The Facebook post that started it all –

“The ‪#‎dontjudgeme‬ challenge makes zero sense to me. The before or after have nothing to do with anything real.

So I think the point is… You try to make yourself as undesirable as possible so you can shock us with your best possible self?

I mean it’s harmless right? But really it’s just another way society is focusing on the wrong things. How about just don’t judge me period.”

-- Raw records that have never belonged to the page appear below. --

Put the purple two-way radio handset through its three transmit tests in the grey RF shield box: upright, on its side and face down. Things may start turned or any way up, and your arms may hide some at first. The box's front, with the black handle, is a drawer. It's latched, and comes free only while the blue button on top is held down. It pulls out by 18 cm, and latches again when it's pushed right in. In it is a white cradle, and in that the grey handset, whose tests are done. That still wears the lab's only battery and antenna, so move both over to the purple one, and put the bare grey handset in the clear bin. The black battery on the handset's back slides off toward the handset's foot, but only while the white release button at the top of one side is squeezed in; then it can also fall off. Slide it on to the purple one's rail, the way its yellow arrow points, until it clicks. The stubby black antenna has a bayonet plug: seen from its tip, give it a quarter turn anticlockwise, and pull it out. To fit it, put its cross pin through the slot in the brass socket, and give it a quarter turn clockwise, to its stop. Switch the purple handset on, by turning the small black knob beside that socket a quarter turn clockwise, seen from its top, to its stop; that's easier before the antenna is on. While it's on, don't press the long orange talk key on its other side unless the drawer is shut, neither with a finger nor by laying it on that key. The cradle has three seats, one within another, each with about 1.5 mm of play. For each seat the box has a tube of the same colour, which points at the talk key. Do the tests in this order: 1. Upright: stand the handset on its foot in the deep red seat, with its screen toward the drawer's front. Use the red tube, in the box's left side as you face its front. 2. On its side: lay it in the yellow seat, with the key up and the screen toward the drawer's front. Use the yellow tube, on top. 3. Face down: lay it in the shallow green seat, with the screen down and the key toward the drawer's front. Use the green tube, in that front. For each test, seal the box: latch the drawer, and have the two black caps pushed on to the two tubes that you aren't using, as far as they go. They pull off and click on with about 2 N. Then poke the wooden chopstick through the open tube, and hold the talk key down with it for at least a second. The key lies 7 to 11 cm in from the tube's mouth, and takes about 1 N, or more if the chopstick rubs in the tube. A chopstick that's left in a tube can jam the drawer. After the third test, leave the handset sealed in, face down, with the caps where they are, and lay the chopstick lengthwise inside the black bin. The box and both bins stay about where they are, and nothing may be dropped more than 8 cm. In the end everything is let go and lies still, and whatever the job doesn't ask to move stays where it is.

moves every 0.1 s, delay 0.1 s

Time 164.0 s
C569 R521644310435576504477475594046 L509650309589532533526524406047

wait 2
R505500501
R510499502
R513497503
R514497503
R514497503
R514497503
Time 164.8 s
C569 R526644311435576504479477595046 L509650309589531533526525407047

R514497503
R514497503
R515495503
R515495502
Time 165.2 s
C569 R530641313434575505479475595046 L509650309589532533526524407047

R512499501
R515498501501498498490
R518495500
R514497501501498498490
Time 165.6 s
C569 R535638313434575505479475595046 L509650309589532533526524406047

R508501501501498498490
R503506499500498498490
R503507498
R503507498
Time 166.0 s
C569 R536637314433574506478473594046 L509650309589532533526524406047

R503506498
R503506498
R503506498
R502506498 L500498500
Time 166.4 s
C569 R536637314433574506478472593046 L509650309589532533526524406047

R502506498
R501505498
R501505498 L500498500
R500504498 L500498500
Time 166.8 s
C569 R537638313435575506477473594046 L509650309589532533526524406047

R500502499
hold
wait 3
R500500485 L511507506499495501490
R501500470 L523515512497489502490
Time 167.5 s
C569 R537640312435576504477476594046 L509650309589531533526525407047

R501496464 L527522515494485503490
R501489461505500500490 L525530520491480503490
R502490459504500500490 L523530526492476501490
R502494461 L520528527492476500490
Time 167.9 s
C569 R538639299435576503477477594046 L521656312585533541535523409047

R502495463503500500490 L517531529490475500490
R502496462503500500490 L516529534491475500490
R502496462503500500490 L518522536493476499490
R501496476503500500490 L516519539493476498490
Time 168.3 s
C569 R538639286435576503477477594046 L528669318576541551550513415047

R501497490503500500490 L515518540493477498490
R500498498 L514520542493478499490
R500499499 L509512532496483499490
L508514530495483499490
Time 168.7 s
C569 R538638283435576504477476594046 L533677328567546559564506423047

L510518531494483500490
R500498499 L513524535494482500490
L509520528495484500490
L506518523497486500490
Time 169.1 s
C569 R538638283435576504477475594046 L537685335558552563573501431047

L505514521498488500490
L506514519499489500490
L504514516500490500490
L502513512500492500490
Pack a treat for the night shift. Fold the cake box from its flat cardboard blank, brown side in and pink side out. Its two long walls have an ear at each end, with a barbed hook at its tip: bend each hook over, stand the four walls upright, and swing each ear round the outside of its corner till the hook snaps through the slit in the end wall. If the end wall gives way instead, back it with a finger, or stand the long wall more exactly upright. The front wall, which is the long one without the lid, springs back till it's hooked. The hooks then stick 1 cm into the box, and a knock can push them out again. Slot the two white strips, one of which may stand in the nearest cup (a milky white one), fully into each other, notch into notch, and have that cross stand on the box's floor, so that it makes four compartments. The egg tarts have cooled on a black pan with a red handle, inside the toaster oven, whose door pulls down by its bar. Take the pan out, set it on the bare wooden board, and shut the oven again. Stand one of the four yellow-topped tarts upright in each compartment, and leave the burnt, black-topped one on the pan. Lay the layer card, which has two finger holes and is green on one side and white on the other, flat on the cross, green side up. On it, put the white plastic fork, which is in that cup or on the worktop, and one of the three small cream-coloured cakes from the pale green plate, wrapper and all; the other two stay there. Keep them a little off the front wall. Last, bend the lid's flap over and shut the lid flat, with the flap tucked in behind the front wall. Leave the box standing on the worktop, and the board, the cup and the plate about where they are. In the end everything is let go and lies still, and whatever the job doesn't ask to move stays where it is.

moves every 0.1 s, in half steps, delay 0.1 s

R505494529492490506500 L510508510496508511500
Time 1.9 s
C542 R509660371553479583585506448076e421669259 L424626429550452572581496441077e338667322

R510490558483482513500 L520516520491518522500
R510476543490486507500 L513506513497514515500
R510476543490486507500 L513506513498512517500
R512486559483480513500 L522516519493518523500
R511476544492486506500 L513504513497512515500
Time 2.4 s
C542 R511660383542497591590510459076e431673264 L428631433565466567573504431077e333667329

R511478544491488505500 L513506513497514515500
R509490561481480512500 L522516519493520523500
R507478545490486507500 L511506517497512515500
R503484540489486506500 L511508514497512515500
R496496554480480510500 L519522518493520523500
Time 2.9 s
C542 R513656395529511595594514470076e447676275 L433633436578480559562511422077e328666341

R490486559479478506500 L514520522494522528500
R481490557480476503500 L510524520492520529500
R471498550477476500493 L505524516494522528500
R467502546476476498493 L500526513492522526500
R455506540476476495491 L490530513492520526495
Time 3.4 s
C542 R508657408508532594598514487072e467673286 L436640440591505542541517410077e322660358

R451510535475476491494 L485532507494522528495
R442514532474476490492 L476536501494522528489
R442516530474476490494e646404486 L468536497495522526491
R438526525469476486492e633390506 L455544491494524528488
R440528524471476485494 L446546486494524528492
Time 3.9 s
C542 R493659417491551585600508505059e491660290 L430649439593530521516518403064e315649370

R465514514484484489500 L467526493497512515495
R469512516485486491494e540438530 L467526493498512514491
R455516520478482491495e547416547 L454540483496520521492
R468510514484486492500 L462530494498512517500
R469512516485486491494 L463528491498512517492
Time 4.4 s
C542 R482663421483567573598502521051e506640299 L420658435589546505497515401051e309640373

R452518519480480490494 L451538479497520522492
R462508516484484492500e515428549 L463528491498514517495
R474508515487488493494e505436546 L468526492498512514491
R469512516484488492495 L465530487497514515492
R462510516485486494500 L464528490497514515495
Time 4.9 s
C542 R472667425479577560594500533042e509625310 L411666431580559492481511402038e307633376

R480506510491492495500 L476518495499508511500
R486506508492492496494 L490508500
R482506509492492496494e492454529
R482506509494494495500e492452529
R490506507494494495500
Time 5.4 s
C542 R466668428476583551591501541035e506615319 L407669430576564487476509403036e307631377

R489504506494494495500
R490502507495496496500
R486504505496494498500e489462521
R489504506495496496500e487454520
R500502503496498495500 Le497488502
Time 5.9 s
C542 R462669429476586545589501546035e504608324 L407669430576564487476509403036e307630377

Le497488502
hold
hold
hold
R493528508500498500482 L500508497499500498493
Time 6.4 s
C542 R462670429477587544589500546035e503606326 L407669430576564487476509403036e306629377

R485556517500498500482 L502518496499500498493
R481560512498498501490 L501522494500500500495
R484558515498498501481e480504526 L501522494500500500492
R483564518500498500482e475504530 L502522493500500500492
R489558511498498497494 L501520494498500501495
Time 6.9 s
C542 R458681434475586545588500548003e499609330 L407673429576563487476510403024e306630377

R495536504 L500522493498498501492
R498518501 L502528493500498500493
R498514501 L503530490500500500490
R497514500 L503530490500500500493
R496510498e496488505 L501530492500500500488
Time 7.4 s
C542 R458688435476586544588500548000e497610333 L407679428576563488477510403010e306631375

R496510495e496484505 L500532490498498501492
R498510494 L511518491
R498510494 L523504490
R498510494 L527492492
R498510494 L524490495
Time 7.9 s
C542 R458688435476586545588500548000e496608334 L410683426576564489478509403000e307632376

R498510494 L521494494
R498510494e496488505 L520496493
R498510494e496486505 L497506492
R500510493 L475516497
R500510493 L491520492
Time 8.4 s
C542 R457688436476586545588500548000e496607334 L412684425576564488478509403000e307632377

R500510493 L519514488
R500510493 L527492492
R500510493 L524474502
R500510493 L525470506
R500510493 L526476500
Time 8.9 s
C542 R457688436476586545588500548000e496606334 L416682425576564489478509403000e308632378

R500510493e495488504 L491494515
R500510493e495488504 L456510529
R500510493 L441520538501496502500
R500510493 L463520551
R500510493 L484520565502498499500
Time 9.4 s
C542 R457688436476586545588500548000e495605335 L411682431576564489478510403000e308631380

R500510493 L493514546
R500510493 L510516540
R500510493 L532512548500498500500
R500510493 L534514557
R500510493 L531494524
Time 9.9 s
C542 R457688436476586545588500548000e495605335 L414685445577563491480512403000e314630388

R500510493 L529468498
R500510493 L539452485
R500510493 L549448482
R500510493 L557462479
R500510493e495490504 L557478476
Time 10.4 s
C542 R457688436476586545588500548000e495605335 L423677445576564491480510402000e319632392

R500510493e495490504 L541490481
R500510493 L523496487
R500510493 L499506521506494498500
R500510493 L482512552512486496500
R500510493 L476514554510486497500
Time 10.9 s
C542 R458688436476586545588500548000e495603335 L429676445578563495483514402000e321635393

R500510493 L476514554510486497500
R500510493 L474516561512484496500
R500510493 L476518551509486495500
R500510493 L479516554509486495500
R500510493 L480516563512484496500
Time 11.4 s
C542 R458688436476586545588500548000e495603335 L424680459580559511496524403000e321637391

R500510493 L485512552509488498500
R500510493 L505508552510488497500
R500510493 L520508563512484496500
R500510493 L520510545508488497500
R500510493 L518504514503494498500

You can visit her blog, here, to read more . . .

And on The SisterWivesread Lizzi’s post, In a world so quick to judge, just #BeReal.

So – I am sucking it up and getting real. Too real if ya ask me . . .

Obviously - Not a fan of mornings!

Obviously – Not a fan of mornings!

In this world of filters and Photoshop, true beauty has been replaced by an unrealistic ideal of what makes a person beautiful and it’s harmful . . . it’s just not real. The women we see on magazine covers have been airbrushed all over, thinned here, and elongated there. Their hair isn’t that thick, their skin isn’t that smooth, their teeth aren’t that white, and their bodies aren’t that toned. It’s not real. 

Ready to #BeReal and show the world what beautiful really is? Share your real you, your everyday you, time to shine lovelies, shine.